A FAQ is what does it mean that the old classical model of BH fails to compute at a certain point (has a "singularity") and gives non-physical answers or no answers at all.

What it means is a fault or limitation of the old classical Gen Rel theory. So now people are studying improved models of BH which don't have that failing. here are some people:

Abhay Ashtekar, Viqar Husain, Oliver Winkler, Leonardo Modesto, Martin Bojowald, Roy Maartens, Rituparno Goswami, Parampreet Singh.

Here are some recent research papers that they have written:

http://arxiv.org/abs/gr-qc/0504029
http://arxiv.org/abs/gr-qc/0503041
http://arxiv.org/abs/gr-qc/0504043
http://arxiv.org/abs/gr-qc/0411032
http://arxiv.org/abs/gr-qc/0407097
http://arxiv.org/abs/gr-qc/0412039
http://arxiv.org/abs/gr-qc/0410125

 

[wolram]

http://www.psychcentral.com/psypsych/Milky_Way

The Milky-way lots of links and info on our backyard.

 

[cosmo_boy]

Use this topic to post links to helpful/informative websites about astronomy & cosmology.

Here you can find many interesting recent papers in
physics & astrophysics.

http://web.mit.edu/redingtn/www/netadv/welcome.html

 

[marcus]

http://chandra.harvard.edu/photo/2002/0192/BH_merge_sm.mov

This an animation of the collision and merger of two galaxies followed by the merger of their central supermassive black holes. the black holes spiral in towards each other ever faster as they loose energy by radiating away gravity waves.
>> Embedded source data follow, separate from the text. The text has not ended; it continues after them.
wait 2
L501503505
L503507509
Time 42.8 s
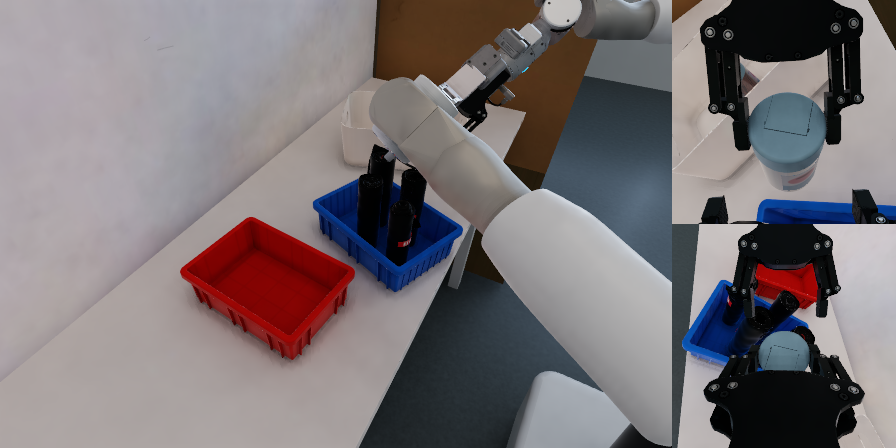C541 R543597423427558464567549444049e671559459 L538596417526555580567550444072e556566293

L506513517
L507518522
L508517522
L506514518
Here is an update of something posted a few times back: a FAQ is what does it mean that the old classical model of BH fails to compute at a certain point (has a "singularity") and gives non-physical answers or no answers at all.
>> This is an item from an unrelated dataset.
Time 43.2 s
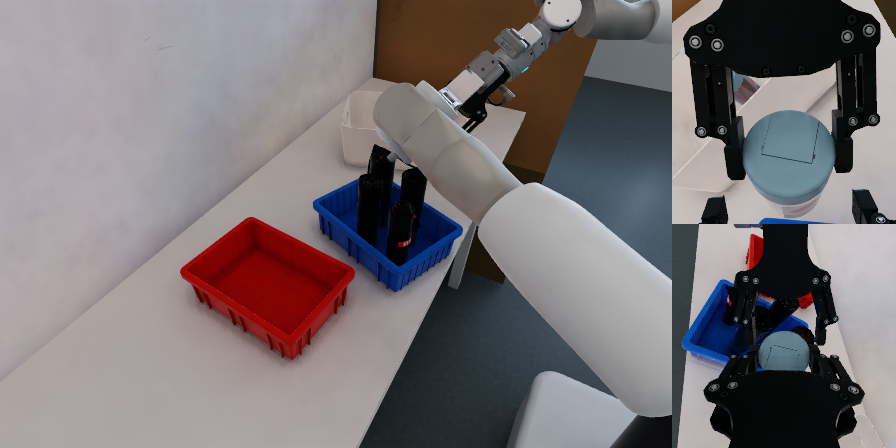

What it means is a fault or limitation of the old classical Gen Rel theory. So now people are studying improved models of BH which don't have that failing. here are some people:

Abhay Ashtekar, Viqar Husain, Oliver Winkler, Leonardo Modesto, Martin Bojowald, Roy Maartens, Rituparno Goswami, Parampreet Singh.

Here are some recent research papers that they have written:
http://www.arxiv.org/abs/gr-qc/0509075 (Ashtekar and Bojowald latest)
http://www.arxiv.org/abs/gr-qc/0509078 (Modesto latests)
http://arxiv.org/abs/gr-qc/0504029
http://arxiv.org/abs/gr-qc/0503041
http://arxiv.org/abs/gr-qc/0504043
http://arxiv.org/abs/gr-qc/0411032
http://arxiv.org/abs/gr-qc/0407097
http://arxiv.org/abs/gr-qc/0412039
http://arxiv.org/abs/gr-qc/0410125

 

[marcus]

H. Rosewater has pointed out that this reference thread has no discussion of what it means to assume the universe is spatially homogeneous and isotropic.
Hellfire gave a pointer to this PF thread:
https://www.physicsforums.com/showthread.php?p=730619#post730619
where hellfire and SpaceTiger supply definitions and some examples are discussed.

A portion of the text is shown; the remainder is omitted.